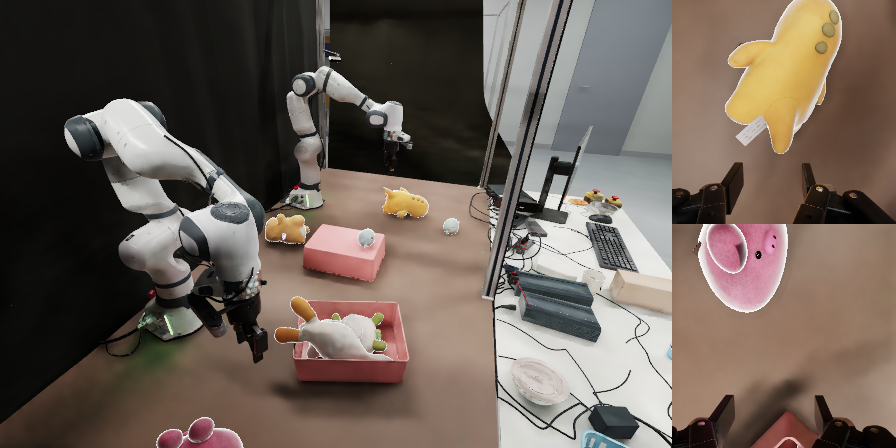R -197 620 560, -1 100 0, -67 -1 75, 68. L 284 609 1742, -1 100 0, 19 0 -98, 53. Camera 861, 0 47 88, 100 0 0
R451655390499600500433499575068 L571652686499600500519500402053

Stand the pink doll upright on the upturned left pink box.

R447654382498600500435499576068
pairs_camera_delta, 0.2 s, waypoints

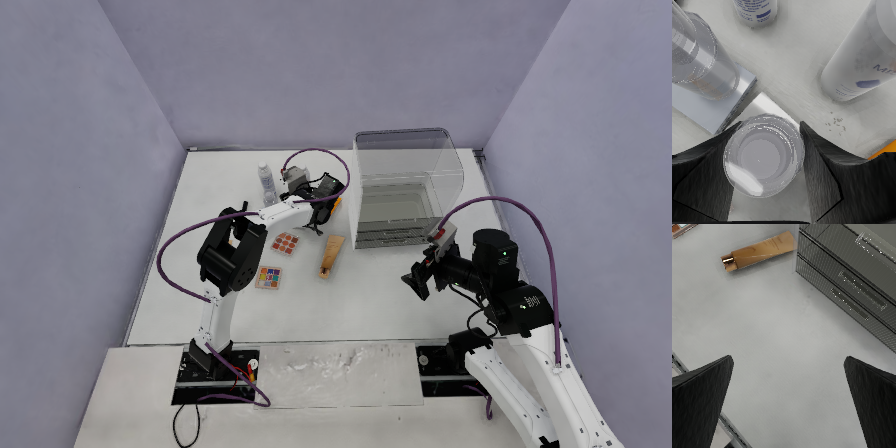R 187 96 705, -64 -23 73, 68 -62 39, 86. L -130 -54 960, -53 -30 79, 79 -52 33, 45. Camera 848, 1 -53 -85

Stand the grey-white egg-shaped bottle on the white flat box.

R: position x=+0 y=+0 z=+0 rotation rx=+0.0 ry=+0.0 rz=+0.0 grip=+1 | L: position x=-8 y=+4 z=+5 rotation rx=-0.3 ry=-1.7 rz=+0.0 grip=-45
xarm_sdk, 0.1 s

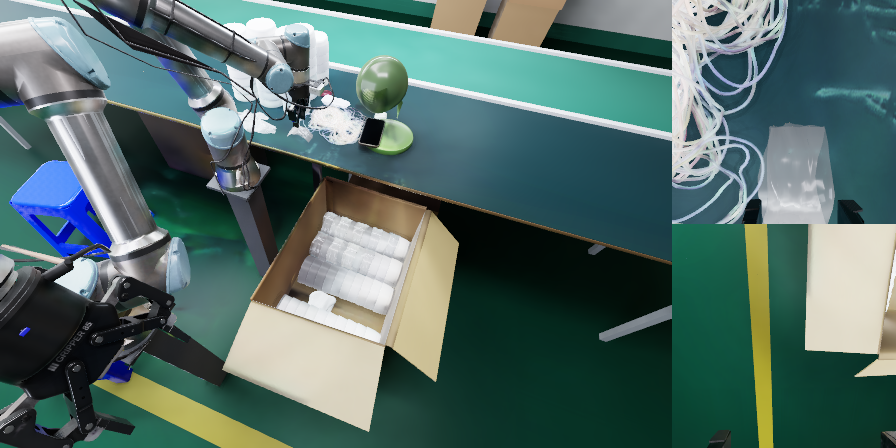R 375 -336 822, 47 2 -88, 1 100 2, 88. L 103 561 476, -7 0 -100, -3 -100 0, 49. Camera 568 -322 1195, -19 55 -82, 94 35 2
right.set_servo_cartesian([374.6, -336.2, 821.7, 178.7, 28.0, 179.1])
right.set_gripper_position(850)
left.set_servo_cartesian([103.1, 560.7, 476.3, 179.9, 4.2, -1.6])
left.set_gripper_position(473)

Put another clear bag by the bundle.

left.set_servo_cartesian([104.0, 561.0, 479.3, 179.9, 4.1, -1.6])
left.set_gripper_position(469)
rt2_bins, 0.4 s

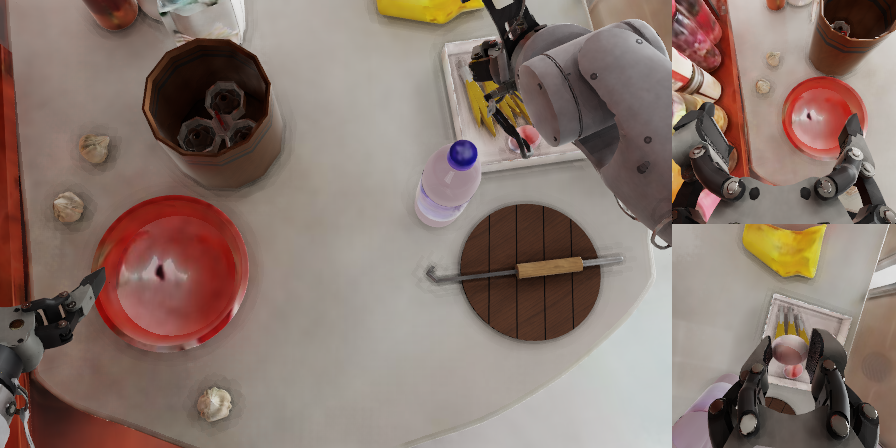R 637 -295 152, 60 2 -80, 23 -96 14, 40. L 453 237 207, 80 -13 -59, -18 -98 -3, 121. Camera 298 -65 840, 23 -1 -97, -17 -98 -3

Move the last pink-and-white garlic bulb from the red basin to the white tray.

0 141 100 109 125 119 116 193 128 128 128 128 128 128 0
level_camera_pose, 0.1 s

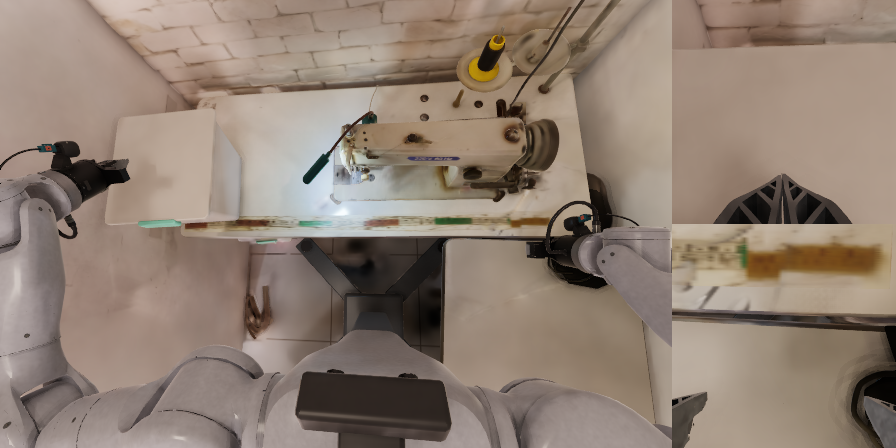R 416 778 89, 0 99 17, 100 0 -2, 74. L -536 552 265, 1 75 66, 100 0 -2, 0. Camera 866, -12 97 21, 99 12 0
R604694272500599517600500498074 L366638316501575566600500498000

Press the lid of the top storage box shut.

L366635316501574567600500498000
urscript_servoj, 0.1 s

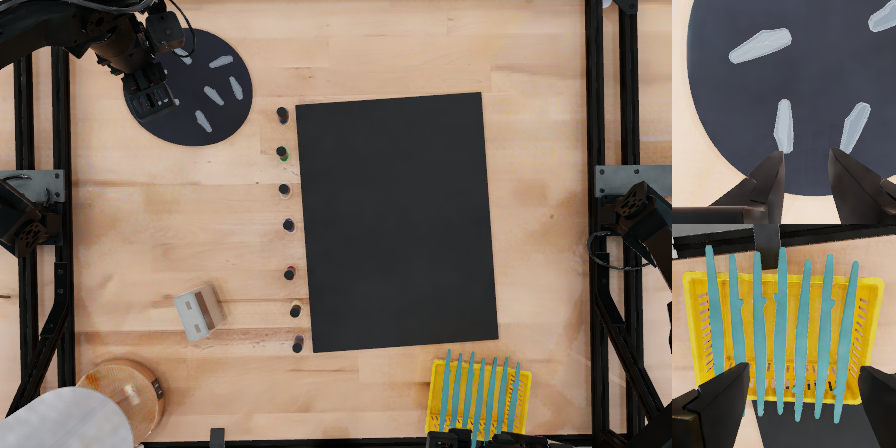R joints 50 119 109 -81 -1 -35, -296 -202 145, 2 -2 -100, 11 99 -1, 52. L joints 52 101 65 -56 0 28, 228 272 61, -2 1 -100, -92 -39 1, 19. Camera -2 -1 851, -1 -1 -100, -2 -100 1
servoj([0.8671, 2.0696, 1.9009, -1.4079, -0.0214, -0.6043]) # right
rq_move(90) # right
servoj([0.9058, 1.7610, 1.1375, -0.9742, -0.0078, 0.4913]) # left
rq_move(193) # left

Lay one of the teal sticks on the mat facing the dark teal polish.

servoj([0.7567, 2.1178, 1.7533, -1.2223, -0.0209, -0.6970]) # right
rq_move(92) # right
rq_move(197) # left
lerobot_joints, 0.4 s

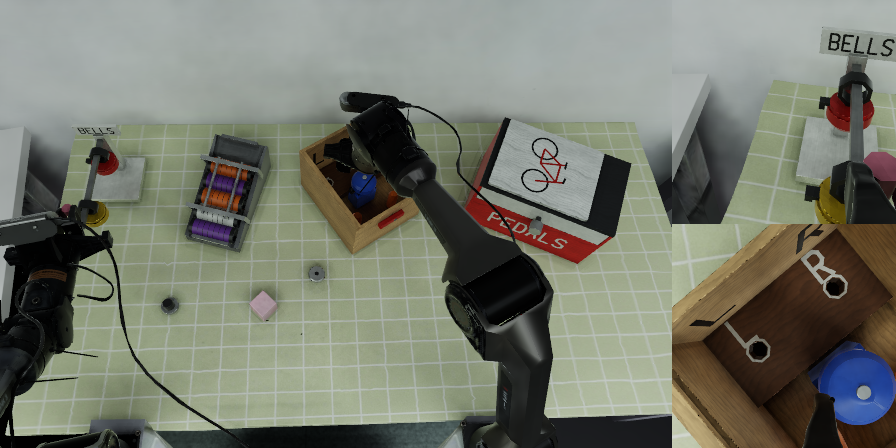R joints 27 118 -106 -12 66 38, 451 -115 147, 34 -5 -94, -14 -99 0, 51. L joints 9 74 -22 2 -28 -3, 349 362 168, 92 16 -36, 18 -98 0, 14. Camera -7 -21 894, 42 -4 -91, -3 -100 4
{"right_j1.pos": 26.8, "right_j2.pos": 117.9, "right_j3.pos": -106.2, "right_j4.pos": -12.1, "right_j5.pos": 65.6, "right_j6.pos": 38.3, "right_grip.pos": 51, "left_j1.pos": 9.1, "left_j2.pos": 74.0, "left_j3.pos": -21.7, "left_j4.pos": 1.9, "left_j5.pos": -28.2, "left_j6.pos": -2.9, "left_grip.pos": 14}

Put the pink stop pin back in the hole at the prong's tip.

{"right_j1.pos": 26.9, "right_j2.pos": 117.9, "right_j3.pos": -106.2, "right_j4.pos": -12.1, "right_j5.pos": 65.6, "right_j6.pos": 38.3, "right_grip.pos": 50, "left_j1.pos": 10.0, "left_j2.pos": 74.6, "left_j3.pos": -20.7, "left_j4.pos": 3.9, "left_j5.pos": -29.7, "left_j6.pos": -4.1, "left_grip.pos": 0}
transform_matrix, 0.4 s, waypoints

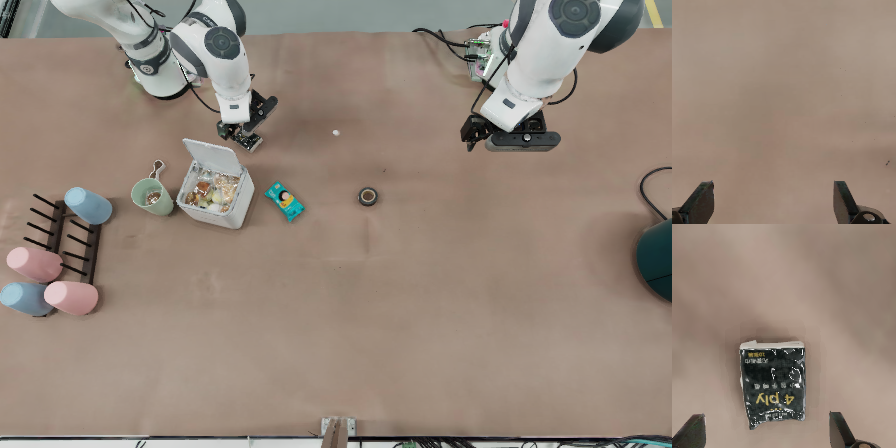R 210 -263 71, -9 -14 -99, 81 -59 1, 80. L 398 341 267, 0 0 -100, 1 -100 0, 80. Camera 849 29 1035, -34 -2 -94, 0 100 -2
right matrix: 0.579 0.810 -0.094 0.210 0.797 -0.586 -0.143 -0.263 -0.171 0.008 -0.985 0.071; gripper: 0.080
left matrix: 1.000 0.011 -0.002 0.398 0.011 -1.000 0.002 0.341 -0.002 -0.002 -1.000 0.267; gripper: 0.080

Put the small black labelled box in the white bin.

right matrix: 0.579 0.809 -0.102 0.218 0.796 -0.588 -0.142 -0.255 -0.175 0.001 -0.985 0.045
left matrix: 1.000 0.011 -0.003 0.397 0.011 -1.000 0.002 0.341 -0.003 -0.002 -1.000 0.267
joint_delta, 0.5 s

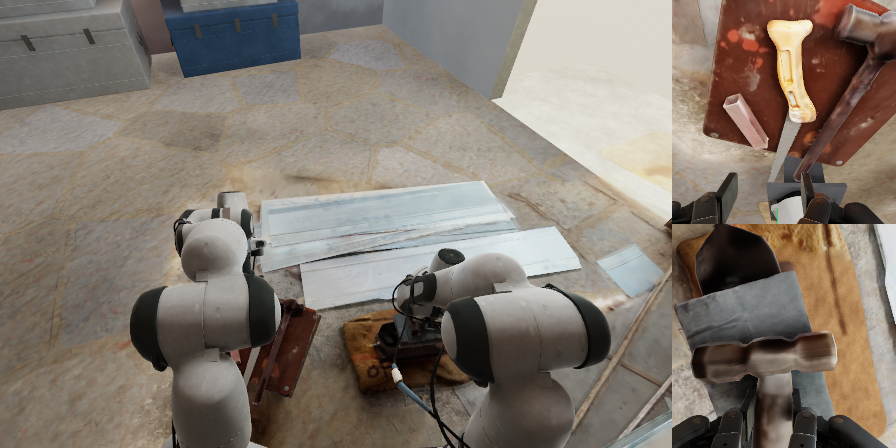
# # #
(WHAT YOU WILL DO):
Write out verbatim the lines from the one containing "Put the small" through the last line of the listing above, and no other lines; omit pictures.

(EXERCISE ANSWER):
Put the small black labelled box in the white bin.

right matrix: 0.579 0.809 -0.102 0.218 0.796 -0.588 -0.142 -0.255 -0.175 0.001 -0.985 0.045
left matrix: 1.000 0.011 -0.003 0.397 0.011 -1.000 0.002 0.341 -0.003 -0.002 -1.000 0.267
joint_delta, 0.5 s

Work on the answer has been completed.